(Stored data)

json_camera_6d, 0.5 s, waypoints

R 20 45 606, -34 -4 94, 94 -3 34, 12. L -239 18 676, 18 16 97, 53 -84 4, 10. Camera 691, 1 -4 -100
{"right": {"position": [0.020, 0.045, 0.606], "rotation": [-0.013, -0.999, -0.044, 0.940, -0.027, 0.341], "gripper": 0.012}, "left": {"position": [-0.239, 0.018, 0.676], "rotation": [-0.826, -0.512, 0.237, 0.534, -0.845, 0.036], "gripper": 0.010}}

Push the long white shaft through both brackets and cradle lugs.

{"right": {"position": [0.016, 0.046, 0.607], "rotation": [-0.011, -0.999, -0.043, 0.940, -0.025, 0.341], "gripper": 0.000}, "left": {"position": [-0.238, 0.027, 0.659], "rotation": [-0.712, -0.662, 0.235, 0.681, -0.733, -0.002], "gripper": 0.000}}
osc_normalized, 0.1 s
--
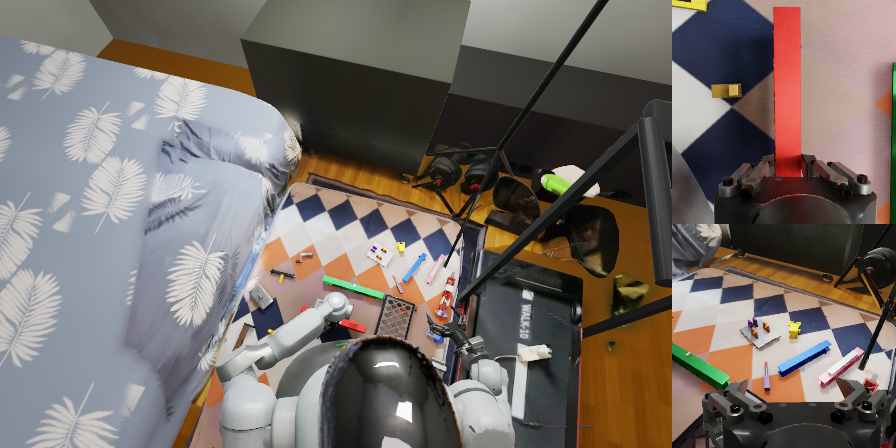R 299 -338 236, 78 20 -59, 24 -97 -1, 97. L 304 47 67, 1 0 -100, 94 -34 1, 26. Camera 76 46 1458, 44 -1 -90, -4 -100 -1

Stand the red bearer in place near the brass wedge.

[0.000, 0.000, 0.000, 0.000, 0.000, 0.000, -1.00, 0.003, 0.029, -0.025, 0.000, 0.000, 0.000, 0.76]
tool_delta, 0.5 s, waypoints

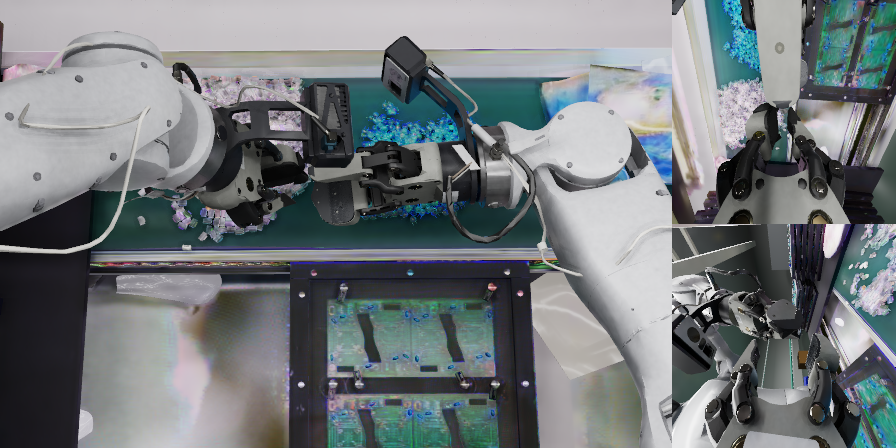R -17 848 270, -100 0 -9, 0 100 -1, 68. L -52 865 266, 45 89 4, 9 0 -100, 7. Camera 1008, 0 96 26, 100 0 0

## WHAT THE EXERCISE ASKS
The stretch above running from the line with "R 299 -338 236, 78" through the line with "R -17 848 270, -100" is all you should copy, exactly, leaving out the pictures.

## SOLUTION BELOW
R 299 -338 236, 78 20 -59, 24 -97 -1, 97. L 304 47 67, 1 0 -100, 94 -34 1, 26. Camera 76 46 1458, 44 -1 -90, -4 -100 -1

Stand the red bearer in place near the brass wedge.

[0.000, 0.000, 0.000, 0.000, 0.000, 0.000, -1.00, 0.003, 0.029, -0.025, 0.000, 0.000, 0.000, 0.76]
tool_delta, 0.5 s, waypoints

R -17 848 270, -100 0 -9, 0 100 -1, 68. L -52 865 266, 45 89 4, 9 0 -100, 7. Camera 1008, 0 96 26, 100 0 0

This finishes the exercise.